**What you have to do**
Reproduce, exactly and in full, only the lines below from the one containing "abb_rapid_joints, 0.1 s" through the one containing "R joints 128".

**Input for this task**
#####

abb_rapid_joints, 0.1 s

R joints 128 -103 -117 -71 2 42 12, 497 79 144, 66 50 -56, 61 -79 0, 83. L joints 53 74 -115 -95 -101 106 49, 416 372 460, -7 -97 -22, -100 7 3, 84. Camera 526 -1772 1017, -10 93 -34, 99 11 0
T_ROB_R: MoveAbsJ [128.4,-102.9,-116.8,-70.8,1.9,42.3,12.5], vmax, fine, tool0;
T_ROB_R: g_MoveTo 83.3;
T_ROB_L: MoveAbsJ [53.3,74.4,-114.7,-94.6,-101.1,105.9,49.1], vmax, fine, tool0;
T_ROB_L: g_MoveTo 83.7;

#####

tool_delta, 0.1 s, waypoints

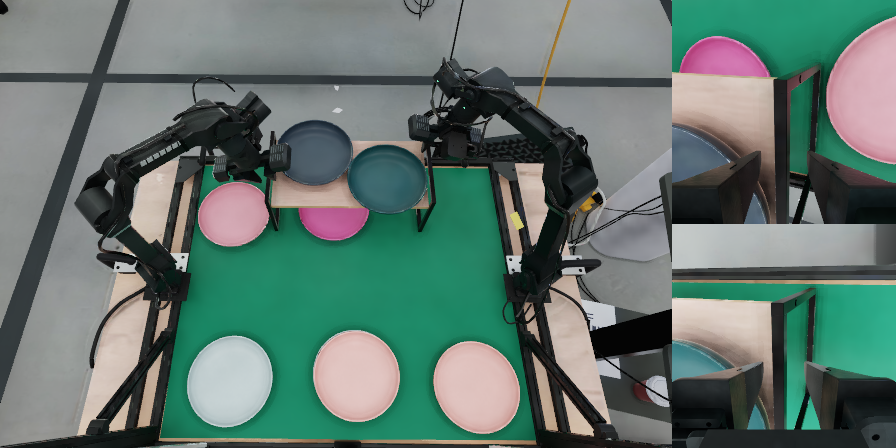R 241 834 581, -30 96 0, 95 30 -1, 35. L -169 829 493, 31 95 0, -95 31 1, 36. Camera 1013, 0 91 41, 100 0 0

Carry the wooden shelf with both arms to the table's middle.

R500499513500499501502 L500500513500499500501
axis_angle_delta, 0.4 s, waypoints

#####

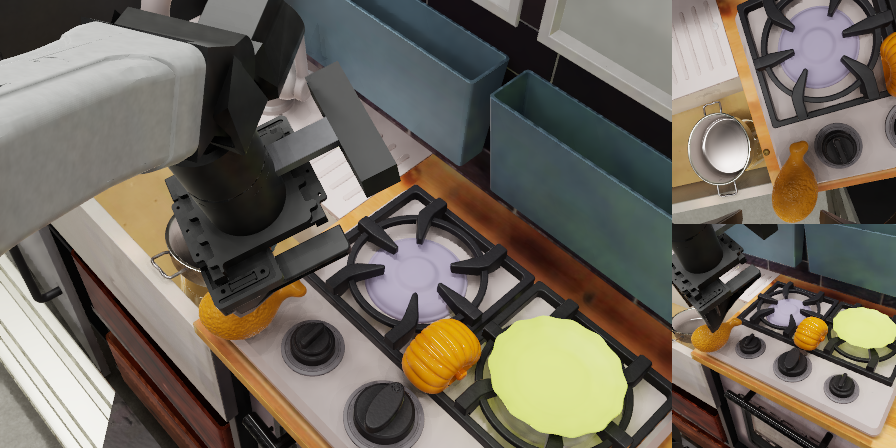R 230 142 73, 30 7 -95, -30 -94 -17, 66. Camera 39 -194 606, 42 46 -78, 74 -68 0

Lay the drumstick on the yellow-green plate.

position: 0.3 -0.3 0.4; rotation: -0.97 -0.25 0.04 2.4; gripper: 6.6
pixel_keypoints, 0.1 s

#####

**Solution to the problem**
abb_rapid_joints, 0.1 s

R joints 128 -103 -117 -71 2 42 12, 497 79 144, 66 50 -56, 61 -79 0, 83. L joints 53 74 -115 -95 -101 106 49, 416 372 460, -7 -97 -22, -100 7 3, 84. Camera 526 -1772 1017, -10 93 -34, 99 11 0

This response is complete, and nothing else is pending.